Professional video camera – Auto Transponder key Manufacturer – China 4d Duplicable Transponder Chip

History

Early studio television camera — Gray box on right is the lens, gray box on top is the Viewfinder, sides are lowered to show internal electronics.

Professional television camera history has two main lines: the gradual shrinking of the camera as it became more versatile and self contained; and a progression of sensors from large insensitive tubes to less vital, much more sensitive tubes and finally to very small, very sensitive solid state chip imagers. Cameras that contained their own recording mechanisms did not appear until the early 1980s.

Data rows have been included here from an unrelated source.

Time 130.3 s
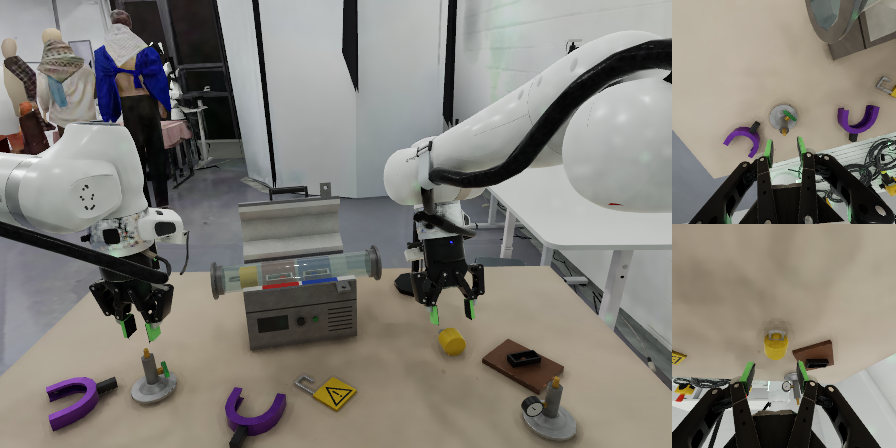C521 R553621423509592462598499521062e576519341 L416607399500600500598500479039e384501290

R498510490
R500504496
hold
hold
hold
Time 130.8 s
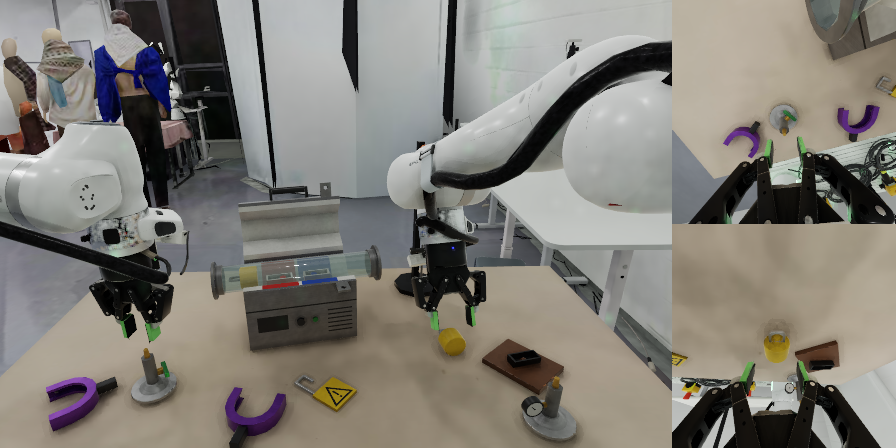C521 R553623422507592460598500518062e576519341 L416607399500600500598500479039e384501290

At the beginning, these cameras were very large devices, very nearly always in two sections. The camera section held the lens and tube pre-amps and other necessary electronics, and was connected with a large diameter multi-core cable to the rest of the camera electronics, usually mounted in a rack. The rack would be in a separate room in the studio, or in a remote truck. The camera head lonely could not generate a video picture signal on its own. The video signal was output from the rack unit to the rest of the studio for switching and transmission. By the fifties, electronic neatness had progressed to the point where some monochrome cameras could operate stand lonely and even be handheld. But the studio configuration remained, with the large cable bundle transmitting the signals back to the CCU (Camera Control Unit). The CCU in turn was used to align and operate the camera’s functions, such as exposure, system timing, and video and black levels.

The first color cameras (1950s in the US, early 1960′s in Europe), notably the RCA TK-40/41 series, were much more complex with their three (and in some models even four) pickup tubes, and the size and weight drastically increased. Handheld color cameras did not come into general use until the early 1970s, and the first ones were two pieces, a camera head shoulder unit that held the lens and tube section, and a rucksack unit. The Ikegami HL-33 was the first of this type, but was followed a up by one cut cameras. These one cut cameras, (The HL-77 from Ikegami and the TK76 from RCA) made possible, (in combination with portable 3/4″ U-matic VCRs) the introduction of Electronic News Gathering (ENG), which very rapidly replaced the 16mm film cameras that had been the dominant method for capturing news events. This established the standard operation in the field of a two person news crew, one operating the camera, and one carrying the shoulder strapped U-matic recorder and a boom microphone. The control layout (often called “form factor”) for the camera’s most vital functions was also established with these cameras, and continues to define an ENG camera to this day.

In the early 80s, the first cameras with an on board recorder were brought to the market. The more thriving of these used the Betacam recording system. At first these cameras used pickup tubes, and the recorders were of the removable type. Models with solid state CCD imagers came on the scene in the mid-80s. These brought multiple benefits. They were much more stable and less prone to drift than tube cameras, and didn’t require a warm up or calibration time at the beginning of the day. They also were not prone to image burn in or lag caused by very bright light sources in the frame. The early models did not have the resolution or color quality of their tube counterparts, but successive models quickly pulled yet to be of tube technology. Eventually, cameras with the recorder permanently mated to the camera head became the norm for ENG.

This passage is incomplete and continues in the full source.